WSP, Ecosystems Knowledge Network, and Northumbria University have launched a new net gain measurement tool to help built environment professionals play a greater part in nature recovery and climate resilience

The Nature Assessment Tool for Urban and Rural Environments (the NATURE Tool) records the extent to which any new infrastructure or development project delivers ‘net gains’ for the natural environment.

The NATURE Tool is there to inform design, planning and long-term management. The spreadsheet tool, which is freely available, has been designed to serve a wide range of projects, from housebuilding to transport infrastructure, and from mineral sites to wind farms.

Tool trials

As part of the development and testing of the NATURE Tool, a partnership across the UK was established with more than 30 built environment organisations including developers, landowners, LPAs, planning professions, NGO’s and Government Agencies.

One of these companies was National Grid:

National Grid trialled the NATURE Tool on two Electricity Transmission schemes in South Wales and the Peak District to assess the reinstatement, mitigation and habitat enhancement actions planned onsite and offsite.
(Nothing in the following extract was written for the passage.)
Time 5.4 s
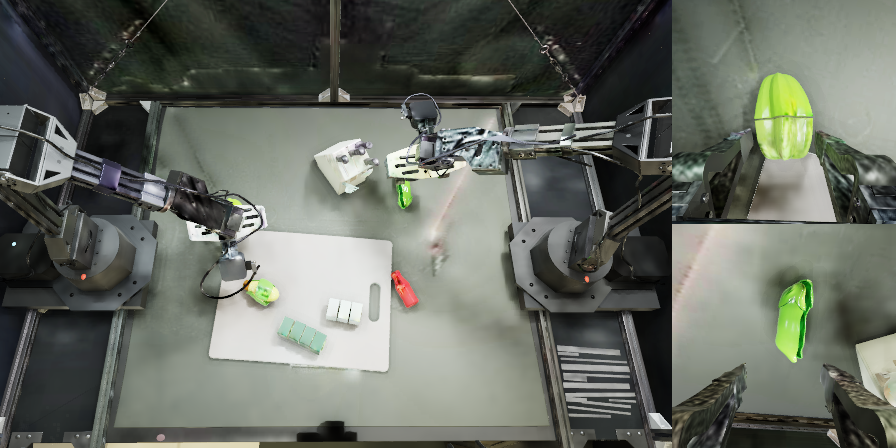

Chris Plester, sustainability specialist at National Grid, said: “Over the last few years there have been many different approaches and tools developed to measure and monitor ecosystem service change, developed by a range of stakeholders for a multitude of reasons.

“It can be a challenge to know the right approach to use. An industry standard, such as the NATURE Tool, will provide a definitive way forward and ‘Go to’ tool that could be adopted by developers and accepted by planners, regulators and policymakers. It is important for us and our peer organisations to adopt a consistent methodology and approach.

“We found the tool was relatively straightforward to complete particularly having detailed habitat information pre and post-development already available.

“The result summary results section provides a good picture of gains and losses across the range of ecosystem services whilst the headline results are a simple and effective way to demonstrate achievement of objectives and benefits for biodiversity and people.

‘’We would be most likely use the NATURE Tool during the detailed design process as a part of the development of our environmental net gain strategies and to support delivery of our corporate commitments to enhance our natural assets in the future.’’

‘Leaving the environment in a better state for the next generation’

Dr Oliver Hölzinger, associate at WSP and creator of the NATURE Tool, commented: “Responding to government policy ambitions and applying our industry expertise, we are delighted to have developed this new tool to aid the built environment sector to collectively achieve ambitions to leave the environment in a better state for the next generation through adopting a natural capital approach to environmental net gain.

“The NATURE Tool is practical and easy to use allowing the assessment of up to 17 ecosystem services plus physical and mental health benefits through a scoring system indicating both, the direction and magnitude of project impacts. These scores are aggregated based on policy priorities resulting in an overall ‘people score’ for the project.

“This assessment aims to encourage both better decision making and clearly demonstrate the results of positive sustainable action during development.”